Wednesday, February 13, 2008

And then there are the hard times

Way back in 1994 or so, when I was a young and hip youth pastor, we had this lady in our church who was rather abrasive. I witnessed her bringing other pastors to tears. She took me on a couple of times, even led me to the brink of being fired by telling lies about me. Eventually, the senior pastor wised up to her ways. . .he went and met with her (along with a few witnesses), asking her to get counseling or please attend elsewhere.

In the next 13 years, I dealt with any number of difficult people, but never felt the need to ask anybody to leave. Or even to put the "seek change or move on" to them. I often wondered if I would ever find myself in that place again.

Now, twice in the last year we've come up against it. And I've had to be the guy in that chair, pulling that trigger. And it may be the toughest decision ever to be made.

But I think I understand something of Paul's heart, when he commanded the Corinthian Church to expel the immoral brother, with the hope that in the end he might be saved. So, too, in these situations, the desire has been only for healing and restoration, redemption and wholeness.
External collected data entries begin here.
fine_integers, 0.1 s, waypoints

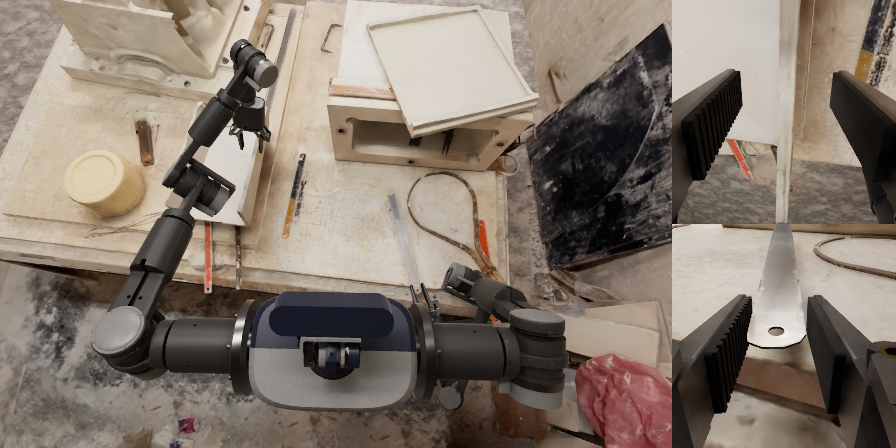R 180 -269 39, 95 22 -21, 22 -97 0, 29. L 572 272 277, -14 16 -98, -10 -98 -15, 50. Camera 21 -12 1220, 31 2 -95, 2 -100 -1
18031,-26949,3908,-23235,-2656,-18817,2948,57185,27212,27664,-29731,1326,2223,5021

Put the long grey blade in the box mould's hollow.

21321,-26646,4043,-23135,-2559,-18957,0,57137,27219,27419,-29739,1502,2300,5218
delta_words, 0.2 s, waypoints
We're not talking some sort of dreadful excommunication act here; it's really a "this is unhealthy behavior and needs to change, as it isn't acceptable. But please - let us help you change; we want to see you restored as a full participant in our Body."
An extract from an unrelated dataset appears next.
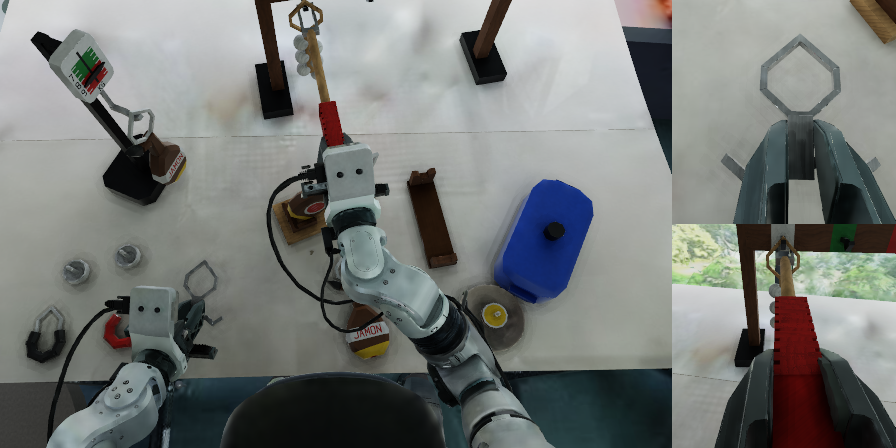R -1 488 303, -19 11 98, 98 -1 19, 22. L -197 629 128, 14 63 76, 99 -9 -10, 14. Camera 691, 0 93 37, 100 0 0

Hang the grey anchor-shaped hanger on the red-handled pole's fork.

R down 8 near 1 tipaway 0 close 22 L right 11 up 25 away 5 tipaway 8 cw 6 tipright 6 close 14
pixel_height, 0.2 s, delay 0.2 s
I still pray for reconciliation.

And in the meantime, I find that it's a dreadful thing to pull that trigger. Necessary, but awesome, when you consider the full responsibility of that decision.

And I hope it's at least another decade, or perhaps a lifetime, before we find ourselves here again.

1 comment:

Anonymous said...

Dan, I know of the situation and feel you are doing the right thing. It takes courage and wisdom and I am in full support of you. In the past, I have seen situations where this should have been done and it wasn't. Finally the offending parties left in anger and it was all very unpleasant. I hope too, that you will never have to do it again. But I just want you to know that I am in full support of your decision.